In the battle against the rising capitalist class, this doctrine became more openly reactionary. In the Counter-Reformation, later Thomists [(adherents of Aquinas’ theories)] insisted that to challenge positive law was to sin against the eternal law of God. Thus, before they were ousted by Cromwell, the Stuarts claimed ‘the Divine Right of Kings’.

According to Aquinas, the ‘order of the precepts of the natural law corresponds to the order of our natural inclinations’ which, he maintains, is towards good. The natural law preserves human life, and opposes its destruction. Humans also have other natural inclinations shared with animals: sexual relationships and the rearing of offspring among similar tendencies. Humans have ‘a natural inclination to know the truth about God and to live in society.’

An aspect of the natural law is that ‘it is proper for man to seek to act according to reason’, which moves from general principles to matters of details. Aquinas divides reason into the practical and speculative, which go about this transition in different ways. Speculative reason ‘is principally employed about necessary truths, which cannot be otherwise than they are’ and ‘practical reason is employed about contingent matters, into which human actions enter.’ As one drifts further from generality, the conclusions of reason become increasingly open to exception.

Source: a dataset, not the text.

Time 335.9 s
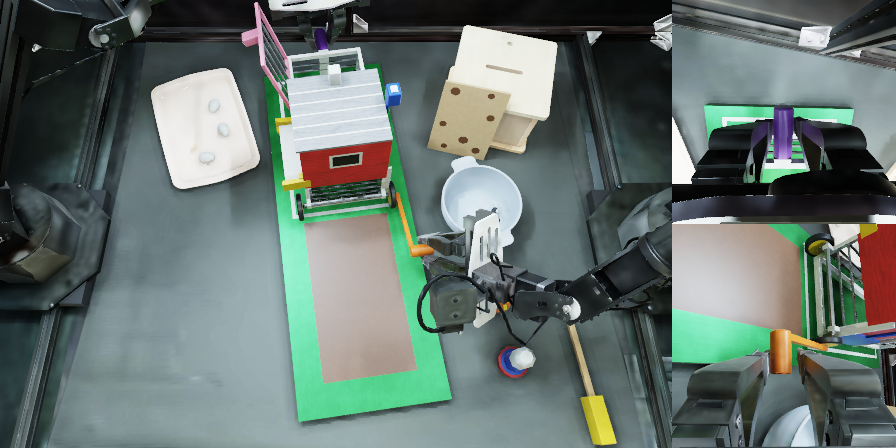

Aquinas holds that there is an absolute truth which, although not equally known to all, remains universally true (for example, the sum of the degrees of the angles in a triangle). This truth only exists in speculative reason; in practical reason the conclusions will not meet a universal standard of truth or rightness. While all persons recognise the rightness of acting according to reason (as in the necessity of repaying debts), practical reason may lead to the conclusion an otherwise rational act is irrational (such as where it would lead to injury). The more particular the case, the more exceptions are likely to occur.

From this, Aquinas concludes that broadly the natural law contains general principles that are universal which ought to guide human action. Exceptions are the result of the principle that reason ought to be applied when directing all human action that subverts principles which, if applied, would lead to an injurious or irrational outcome. Unlike Cicero, Aquinas holds that the precepts of natural law can change according to the circumstances: in specific cases, as explained.

In Aquinas’ view, the natural human state includes and inclination towards virtue can only be perfected by practicing a ‘certain discipline.’ This depends upon the assistance of the community to guide its members. Aquinas believes that some are more readily inclined towards virtue than others, and while advice and guidance can assist the former, the latter must be restrained by force and fear. ‘When they are thus prevented from doing evil, a quiet life is assured to the rest of the community; and they are themselves drawn eventually, by force of habit, to do voluntarily what once they did only out of fear, and so to practise virtue.’ This is the ‘discipline of law’ and is the very impetus for the enactment of laws. Without restraint, reason becomes a weapon to exploit base desires and cruelty.

Aquinas quotes St Augustine’s Del Libero Arbitrio: ‘There is no law unless it be just.’ The validity of law depends upon its justice, and in human affairs just laws are those which accord with the rule of reason, the first rule of natural law. ‘Thus all humanly enacted laws are in accord with reason to the extent that they derive from the natural law.’ According to Aquinas, conclusions arrived at through speculative reason are sanctioned by natural and human law, but those arrived at through practical reason are sanctioned only by human law.